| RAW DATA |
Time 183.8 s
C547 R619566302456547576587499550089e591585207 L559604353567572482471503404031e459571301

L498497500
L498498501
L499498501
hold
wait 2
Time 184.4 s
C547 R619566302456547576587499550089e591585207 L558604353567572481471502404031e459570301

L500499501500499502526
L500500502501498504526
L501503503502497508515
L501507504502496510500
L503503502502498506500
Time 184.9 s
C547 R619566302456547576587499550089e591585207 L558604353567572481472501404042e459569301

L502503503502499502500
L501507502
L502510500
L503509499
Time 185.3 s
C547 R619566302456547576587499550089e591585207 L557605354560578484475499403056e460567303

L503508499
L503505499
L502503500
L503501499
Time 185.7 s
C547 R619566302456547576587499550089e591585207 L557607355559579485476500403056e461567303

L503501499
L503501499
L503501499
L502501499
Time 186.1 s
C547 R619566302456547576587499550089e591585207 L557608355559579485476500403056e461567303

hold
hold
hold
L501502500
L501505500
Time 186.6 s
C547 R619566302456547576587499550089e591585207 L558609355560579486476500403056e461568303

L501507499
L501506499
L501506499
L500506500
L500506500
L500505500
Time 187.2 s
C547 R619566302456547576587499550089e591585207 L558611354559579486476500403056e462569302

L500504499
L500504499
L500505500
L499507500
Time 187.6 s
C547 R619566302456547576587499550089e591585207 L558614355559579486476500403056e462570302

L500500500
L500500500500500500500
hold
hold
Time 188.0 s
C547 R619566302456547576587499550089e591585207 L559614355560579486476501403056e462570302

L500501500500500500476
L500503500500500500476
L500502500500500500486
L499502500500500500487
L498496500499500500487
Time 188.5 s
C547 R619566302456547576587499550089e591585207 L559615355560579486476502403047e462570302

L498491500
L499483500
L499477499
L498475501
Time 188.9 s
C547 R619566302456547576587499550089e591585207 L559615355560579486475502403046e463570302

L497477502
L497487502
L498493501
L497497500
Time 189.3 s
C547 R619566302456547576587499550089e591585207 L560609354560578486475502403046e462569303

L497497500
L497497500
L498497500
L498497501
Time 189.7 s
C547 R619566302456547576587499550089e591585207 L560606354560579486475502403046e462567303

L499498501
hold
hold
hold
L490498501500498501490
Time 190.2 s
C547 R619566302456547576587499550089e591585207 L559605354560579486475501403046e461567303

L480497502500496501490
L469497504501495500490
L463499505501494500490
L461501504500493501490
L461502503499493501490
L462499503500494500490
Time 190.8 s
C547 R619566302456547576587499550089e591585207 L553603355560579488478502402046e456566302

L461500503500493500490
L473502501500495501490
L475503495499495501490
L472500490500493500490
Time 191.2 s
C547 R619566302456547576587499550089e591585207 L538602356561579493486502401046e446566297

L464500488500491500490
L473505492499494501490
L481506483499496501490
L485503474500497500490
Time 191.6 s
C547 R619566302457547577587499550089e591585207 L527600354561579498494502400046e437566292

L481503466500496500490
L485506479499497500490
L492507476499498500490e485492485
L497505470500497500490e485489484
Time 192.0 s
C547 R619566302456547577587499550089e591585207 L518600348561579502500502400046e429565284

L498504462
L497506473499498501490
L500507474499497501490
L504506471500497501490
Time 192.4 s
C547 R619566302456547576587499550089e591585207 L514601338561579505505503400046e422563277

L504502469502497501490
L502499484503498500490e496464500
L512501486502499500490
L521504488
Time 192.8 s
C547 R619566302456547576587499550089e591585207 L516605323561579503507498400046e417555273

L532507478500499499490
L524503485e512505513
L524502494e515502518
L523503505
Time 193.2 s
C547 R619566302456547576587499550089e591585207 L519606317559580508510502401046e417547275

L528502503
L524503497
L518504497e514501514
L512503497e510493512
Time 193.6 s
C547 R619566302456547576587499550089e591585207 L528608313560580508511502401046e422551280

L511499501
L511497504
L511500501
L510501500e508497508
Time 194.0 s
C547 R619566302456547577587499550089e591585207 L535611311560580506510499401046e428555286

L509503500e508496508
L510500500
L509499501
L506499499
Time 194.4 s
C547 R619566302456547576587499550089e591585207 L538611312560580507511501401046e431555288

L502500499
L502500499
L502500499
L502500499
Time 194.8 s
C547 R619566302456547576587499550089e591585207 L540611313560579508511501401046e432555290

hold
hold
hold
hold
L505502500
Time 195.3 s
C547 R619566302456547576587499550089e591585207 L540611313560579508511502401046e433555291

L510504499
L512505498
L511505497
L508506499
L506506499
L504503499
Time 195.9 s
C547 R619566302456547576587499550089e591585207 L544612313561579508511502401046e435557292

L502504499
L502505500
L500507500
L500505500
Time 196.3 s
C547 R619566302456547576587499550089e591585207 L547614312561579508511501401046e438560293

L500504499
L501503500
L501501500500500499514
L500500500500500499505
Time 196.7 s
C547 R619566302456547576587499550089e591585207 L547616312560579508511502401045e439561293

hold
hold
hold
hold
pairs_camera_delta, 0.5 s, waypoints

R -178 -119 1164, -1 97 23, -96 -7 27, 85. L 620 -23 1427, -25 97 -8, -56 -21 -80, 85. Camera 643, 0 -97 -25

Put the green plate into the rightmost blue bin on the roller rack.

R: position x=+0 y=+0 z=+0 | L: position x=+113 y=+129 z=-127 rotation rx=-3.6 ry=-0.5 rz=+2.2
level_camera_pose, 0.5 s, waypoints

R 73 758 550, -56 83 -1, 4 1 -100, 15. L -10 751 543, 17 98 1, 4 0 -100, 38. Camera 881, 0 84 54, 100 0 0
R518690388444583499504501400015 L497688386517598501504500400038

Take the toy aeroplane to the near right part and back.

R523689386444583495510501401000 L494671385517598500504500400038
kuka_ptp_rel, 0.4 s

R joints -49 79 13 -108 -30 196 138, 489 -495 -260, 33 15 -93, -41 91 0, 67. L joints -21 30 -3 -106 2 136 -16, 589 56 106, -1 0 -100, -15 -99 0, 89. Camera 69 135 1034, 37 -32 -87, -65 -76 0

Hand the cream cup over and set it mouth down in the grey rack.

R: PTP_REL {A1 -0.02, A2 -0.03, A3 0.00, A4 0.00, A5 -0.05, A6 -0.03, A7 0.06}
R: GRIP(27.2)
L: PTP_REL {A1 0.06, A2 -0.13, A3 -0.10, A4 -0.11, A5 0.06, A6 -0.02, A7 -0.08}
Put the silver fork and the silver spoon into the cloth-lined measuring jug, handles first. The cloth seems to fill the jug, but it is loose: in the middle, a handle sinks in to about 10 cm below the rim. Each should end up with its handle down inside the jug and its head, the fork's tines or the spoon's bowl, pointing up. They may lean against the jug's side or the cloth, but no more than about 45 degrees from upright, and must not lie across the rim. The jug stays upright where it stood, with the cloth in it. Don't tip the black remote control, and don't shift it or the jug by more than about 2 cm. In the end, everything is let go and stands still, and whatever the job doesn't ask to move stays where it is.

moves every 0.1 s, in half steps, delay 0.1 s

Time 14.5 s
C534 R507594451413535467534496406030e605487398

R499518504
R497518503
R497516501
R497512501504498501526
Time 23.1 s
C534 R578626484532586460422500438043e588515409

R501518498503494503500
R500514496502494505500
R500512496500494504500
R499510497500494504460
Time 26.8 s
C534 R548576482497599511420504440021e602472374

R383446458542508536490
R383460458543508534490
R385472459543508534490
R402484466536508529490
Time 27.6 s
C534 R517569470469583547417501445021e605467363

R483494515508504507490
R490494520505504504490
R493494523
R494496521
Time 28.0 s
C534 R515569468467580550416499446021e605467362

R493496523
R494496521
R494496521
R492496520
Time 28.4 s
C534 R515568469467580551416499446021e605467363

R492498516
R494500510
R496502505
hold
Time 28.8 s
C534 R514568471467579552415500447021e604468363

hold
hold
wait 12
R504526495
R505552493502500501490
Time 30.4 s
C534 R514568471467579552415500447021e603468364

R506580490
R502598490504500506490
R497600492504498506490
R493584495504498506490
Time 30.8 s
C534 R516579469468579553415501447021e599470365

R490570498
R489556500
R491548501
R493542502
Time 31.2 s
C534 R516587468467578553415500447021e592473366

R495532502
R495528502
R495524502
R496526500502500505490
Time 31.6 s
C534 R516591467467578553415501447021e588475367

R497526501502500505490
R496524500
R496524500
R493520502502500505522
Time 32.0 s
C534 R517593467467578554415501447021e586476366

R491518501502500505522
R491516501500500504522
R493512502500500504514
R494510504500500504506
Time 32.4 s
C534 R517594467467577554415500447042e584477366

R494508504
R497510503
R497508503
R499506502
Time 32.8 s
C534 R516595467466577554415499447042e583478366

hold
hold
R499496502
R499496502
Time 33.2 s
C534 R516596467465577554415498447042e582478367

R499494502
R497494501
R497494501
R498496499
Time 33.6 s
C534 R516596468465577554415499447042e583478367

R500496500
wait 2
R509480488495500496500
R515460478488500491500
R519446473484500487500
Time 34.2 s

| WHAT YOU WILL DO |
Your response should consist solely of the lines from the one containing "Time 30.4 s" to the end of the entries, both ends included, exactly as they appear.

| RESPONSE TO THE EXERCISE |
Time 30.4 s
C534 R514568471467579552415500447021e603468364

R506580490
R502598490504500506490
R497600492504498506490
R493584495504498506490
Time 30.8 s
C534 R516579469468579553415501447021e599470365

R490570498
R489556500
R491548501
R493542502
Time 31.2 s
C534 R516587468467578553415500447021e592473366

R495532502
R495528502
R495524502
R496526500502500505490
Time 31.6 s
C534 R516591467467578553415501447021e588475367

R497526501502500505490
R496524500
R496524500
R493520502502500505522
Time 32.0 s
C534 R517593467467578554415501447021e586476366

R491518501502500505522
R491516501500500504522
R493512502500500504514
R494510504500500504506
Time 32.4 s
C534 R517594467467577554415500447042e584477366

R494508504
R497510503
R497508503
R499506502
Time 32.8 s
C534 R516595467466577554415499447042e583478366

hold
hold
R499496502
R499496502
Time 33.2 s
C534 R516596467465577554415498447042e582478367

R499494502
R497494501
R497494501
R498496499
Time 33.6 s
C534 R516596468465577554415499447042e583478367

R500496500
wait 2
R509480488495500496500
R515460478488500491500
R519446473484500487500
Time 34.2 s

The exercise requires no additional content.